Now, take a homotopy $H: S^1 \times [0,1] \longrightarrow X$, defined as $H((x,y), t) = f(tx, 1-t+ty)$. We observe that $H((x,y), 0) = f(0,1) = c_{f(0,1)}(x,y)$ and $H((x, y), 1) = f(x,y)$. Thus, $f$ is null-homotopic, and consequently, it is extended to $D^2$.
Surprisingly, the proof doesn't explicitly rely on the assumption that $X$ is simply connected. Is there something missing, or is there an inherent reason for this?
Your proof is incorrect, since the homotopy $H$ is not well-defined. You want to calculate $f(tx,1-t+ty)$ for arbitrary $t\in[0,1]$ and $(x,y)\in S^1$. But $f$ is only defined on $S^1$. If $t\neq0,1$ and $y\neq1$ we have $(tx,1-t+ty)\notin S^1$, hence you cannot calculate $f(tx,1-t+ty)$.

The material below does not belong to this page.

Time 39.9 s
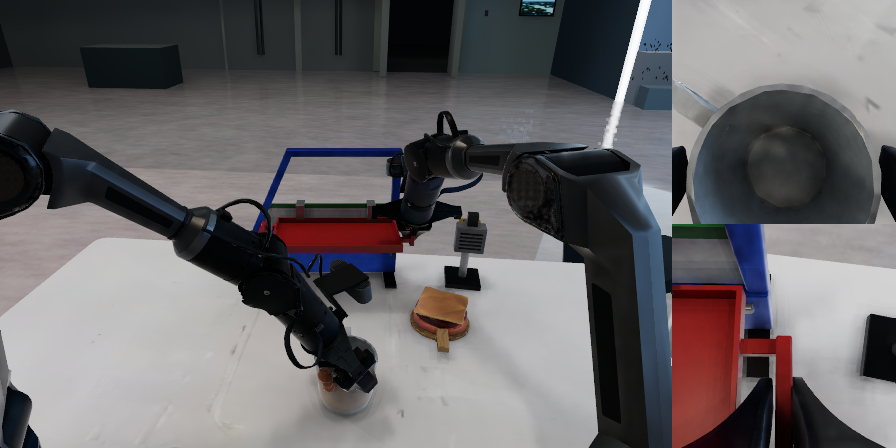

Hint for a correct approach: A continuous map $f\colon S^1\to X$ can be interpreted as the element of $\pi_1(X,f(0,1))$ given by $$ \begin{array}{rcl} \tilde f\colon[0,1]&\to& X\\ t&\mapsto& f(\sin(2\pi\operatorname i\cdot t),\cos(2\pi\operatorname i\cdot t)) \end{array} $$ If $\pi_1(X,f(0,1))=0$ there exists a path-homotopy $\tilde H\colon[0,1]\times[0,1]\to X$ from $\tilde f$ to the constant path at $f(0,1)$. One can upgrade this path-homotopy to a homotopy $H\colon S^1\times[0,1]\to X$ that shows that $f$ is null-homotopic.